If we implemented that naively, coerce would simply perform an unsafe cast, reinterpreting the underlying bits -- after all, that is justified by the lemma, stating that these types are exactly the same! In that way we would even lose runtime type safety. Doom awaits.

In Haskell, even if we don't add * :: * we are inconsistent anyway, so we can simply have

lemma = undefined

and derive coerce anyway! So, adding * :: * does not really increase the number of issues. It is just another source of inconsistency.

One might then wonder why in Haskell coerce is type safe, then. Well, in Haskell case lemma of Refl ->... forces the evaluation of lemma. This can only trigger an exception, or fail to terminate, so the ... part is never reached. Haskell can not optimize coerce as an unsafe cast, unlike Agda / Coq.
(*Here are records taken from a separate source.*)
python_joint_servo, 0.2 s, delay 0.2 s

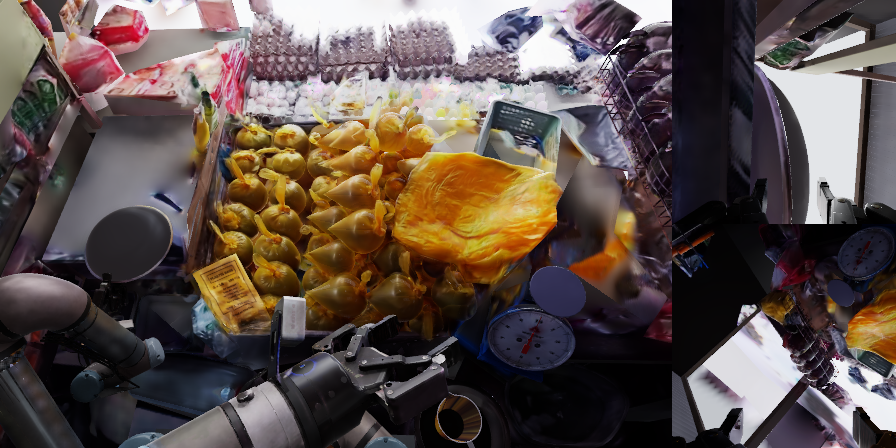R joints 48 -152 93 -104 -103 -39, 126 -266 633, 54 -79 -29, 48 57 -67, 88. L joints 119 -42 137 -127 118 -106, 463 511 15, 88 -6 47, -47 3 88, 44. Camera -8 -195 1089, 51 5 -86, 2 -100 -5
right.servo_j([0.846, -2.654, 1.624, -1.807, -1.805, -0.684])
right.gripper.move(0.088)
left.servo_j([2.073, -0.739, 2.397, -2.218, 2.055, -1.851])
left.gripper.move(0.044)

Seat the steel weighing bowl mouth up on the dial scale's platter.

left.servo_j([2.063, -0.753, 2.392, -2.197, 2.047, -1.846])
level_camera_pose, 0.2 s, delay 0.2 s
There is another aspect of Haskell that the quoted paragraph mentions: the coercion language. Internally, when we write

case lemma1 of
  Refl -> case lemma2 of
    Refl -> ...
      ...
        Refl -> expression

we introduce a lot of type equalities that must be exploited to prove that expression has indeed the required type. In Coq, the programmer must use a sophisticated form of matching (dependent matching) to justify where and how to exploit the type equalities. In Haskell, the compiler writes this proof for us (in Coq the type system is richer, and that would involve higher order unification, I think, which is undecidable). This proof is NOT written in Haskell! Indeed, Haskell is inconsistent, so we can't rely on that. Instead, Haskell uses another custom coercion language for that, which is guaranteed to be consistent. We only need to rely on that.
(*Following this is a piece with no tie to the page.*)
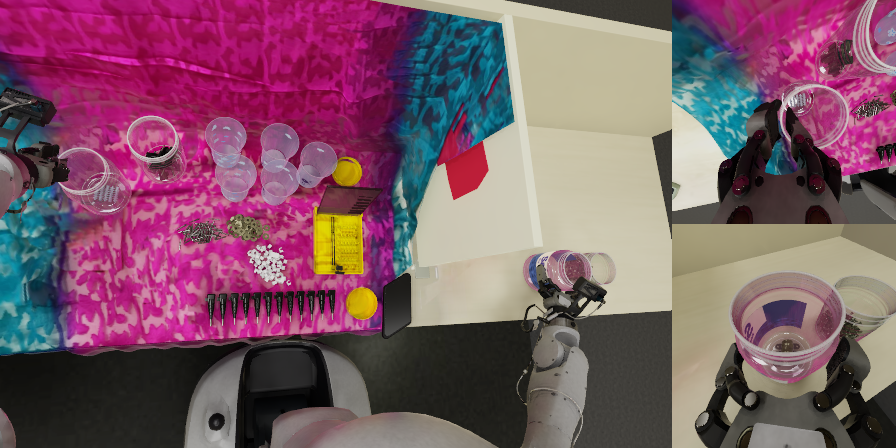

We can see some glimpses of that internal coercion language if we dump Core. For instance, compiling a transitivity proof

trans :: a :~: b -> b :~: c -> a :~: c
trans Refl Refl = Refl

we get

GADTtransitivity.trans
  :: forall a_au9 b_aua c_aub.
     a_au9 :~: b_aua -> b_aua :~: c_aub -> a_au9 :~: c_aub
[GblId, Arity=2, Caf=NoCafRefs, Str=DmdType]
GADTtransitivity.trans =
  \ (@ a_auB)
    (@ b_auC)
    (@ c_auD)
    (ds_dLB :: a_auB :~: b_auC)
    (ds1_dLC :: b_auC :~: c_auD) ->
    case ds_dLB of _ [Occ=Dead] { Refl cobox0_auF ->
    case ds1_dLC of _ [Occ=Dead] { Refl cobox1_auG ->
    (Data.Type.Equality.$WRefl @ * @ a_auB)
    `cast` ((<a_auB>_N :~: (Sym cobox0_auF ; Sym cobox1_auG))_R
            :: ((a_auB :~: a_auB) :: *) ~R# ((a_auB :~: c_auD) :: *))
    }
    }

Note the cast at the end, which exploits the proof in the coercion language

(<a_auB>_N :~: (Sym cobox0_auF ; Sym cobox1_auG))_R

In this proof, we can see Sym cobox0_auF ; Sym cobox1_auG which I guess uses symmetry Sym and transitivity ; to reach the wanted goal: the proof that Refl :: a_auB :~: a_auB can indeed be safely casted to the wanted a_auB :~: c_auD.

Finally, note that I'm pretty sure that such proofs are then discarded during the compilation by GHC, and that cast ultimately reduces to an unsafe cast at runtime (case still evaluates the two input proofs, to preserve type safety). However, having an intermediate proof strongly ensures that the compiler is doing the right thing.